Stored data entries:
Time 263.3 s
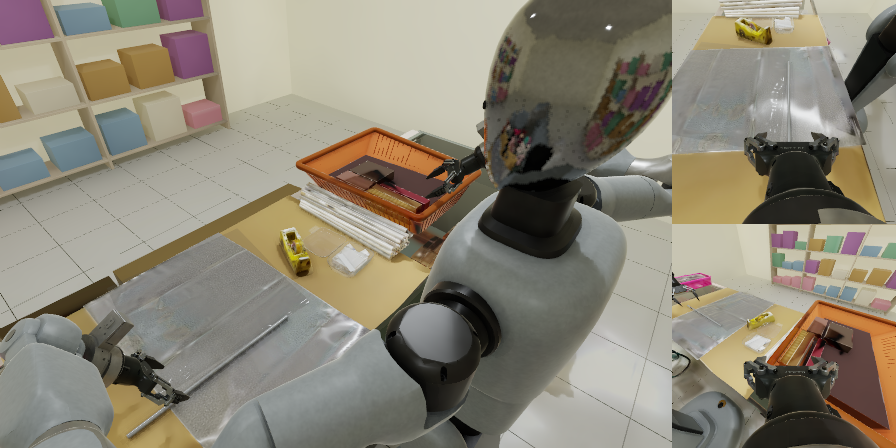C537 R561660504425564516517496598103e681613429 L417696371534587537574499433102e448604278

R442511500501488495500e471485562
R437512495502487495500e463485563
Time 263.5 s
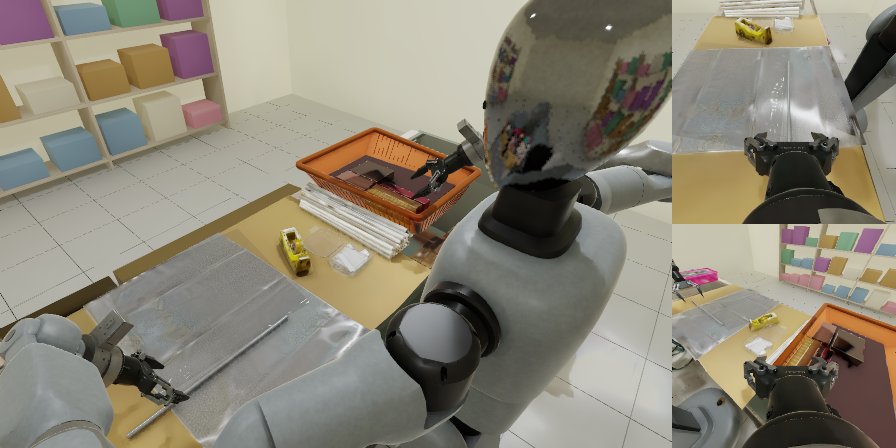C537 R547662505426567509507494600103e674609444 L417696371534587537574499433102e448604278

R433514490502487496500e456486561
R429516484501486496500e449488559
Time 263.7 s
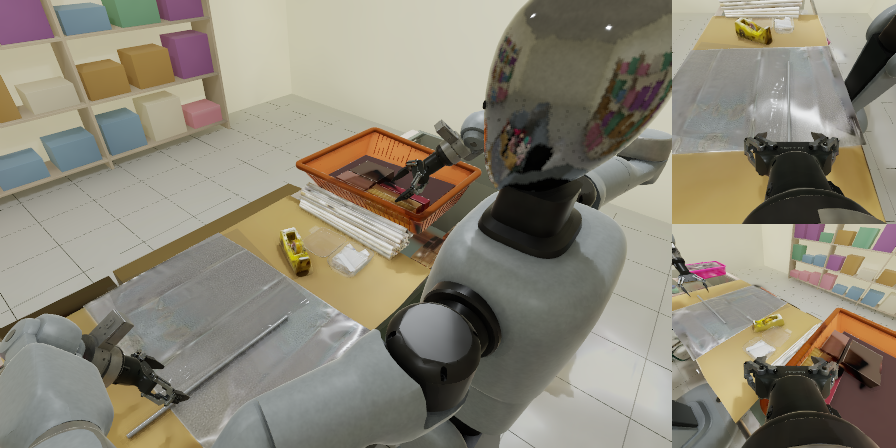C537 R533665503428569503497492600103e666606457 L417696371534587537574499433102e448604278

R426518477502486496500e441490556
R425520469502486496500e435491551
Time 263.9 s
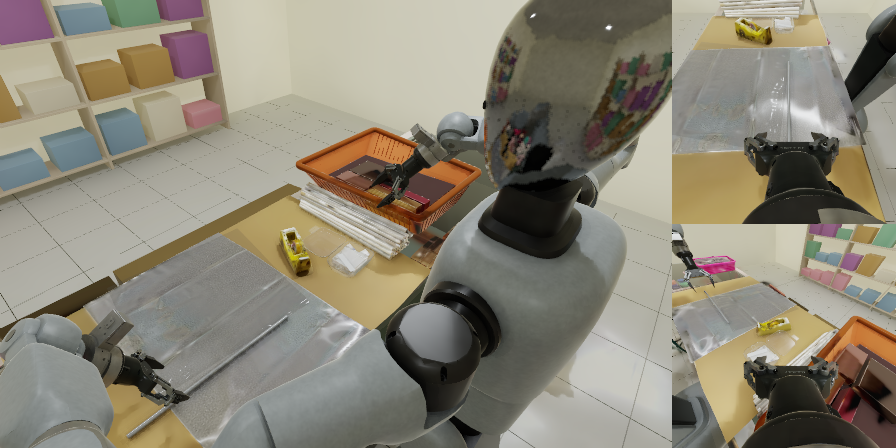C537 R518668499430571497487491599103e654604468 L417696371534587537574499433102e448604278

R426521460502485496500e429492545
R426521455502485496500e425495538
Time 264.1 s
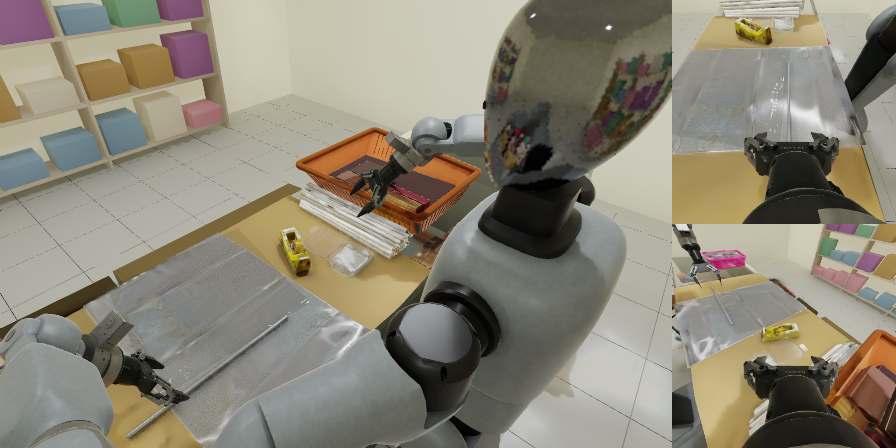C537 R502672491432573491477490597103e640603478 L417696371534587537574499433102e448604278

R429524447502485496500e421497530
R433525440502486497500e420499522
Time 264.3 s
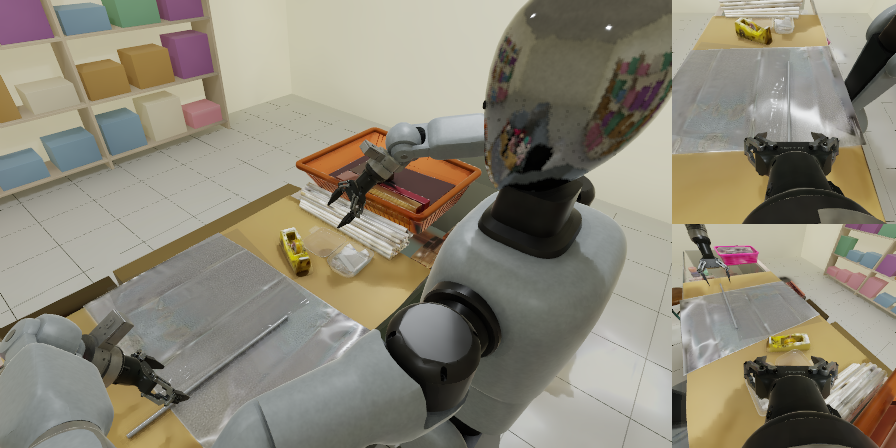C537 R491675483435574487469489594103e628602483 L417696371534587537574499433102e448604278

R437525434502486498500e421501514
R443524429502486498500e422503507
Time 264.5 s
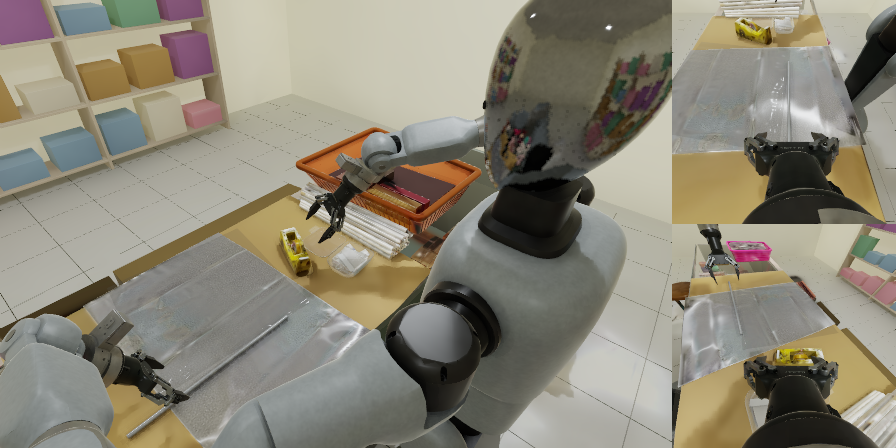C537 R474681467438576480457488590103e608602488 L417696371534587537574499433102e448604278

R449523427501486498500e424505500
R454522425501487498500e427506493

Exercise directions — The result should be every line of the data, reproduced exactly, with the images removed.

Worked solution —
Time 263.3 s
C537 R561660504425564516517496598103e681613429 L417696371534587537574499433102e448604278

R442511500501488495500e471485562
R437512495502487495500e463485563
Time 263.5 s
C537 R547662505426567509507494600103e674609444 L417696371534587537574499433102e448604278

R433514490502487496500e456486561
R429516484501486496500e449488559
Time 263.7 s
C537 R533665503428569503497492600103e666606457 L417696371534587537574499433102e448604278

R426518477502486496500e441490556
R425520469502486496500e435491551
Time 263.9 s
C537 R518668499430571497487491599103e654604468 L417696371534587537574499433102e448604278

R426521460502485496500e429492545
R426521455502485496500e425495538
Time 264.1 s
C537 R502672491432573491477490597103e640603478 L417696371534587537574499433102e448604278

R429524447502485496500e421497530
R433525440502486497500e420499522
Time 264.3 s
C537 R491675483435574487469489594103e628602483 L417696371534587537574499433102e448604278

R437525434502486498500e421501514
R443524429502486498500e422503507
Time 264.5 s
C537 R474681467438576480457488590103e608602488 L417696371534587537574499433102e448604278

R449523427501486498500e424505500
R454522425501487498500e427506493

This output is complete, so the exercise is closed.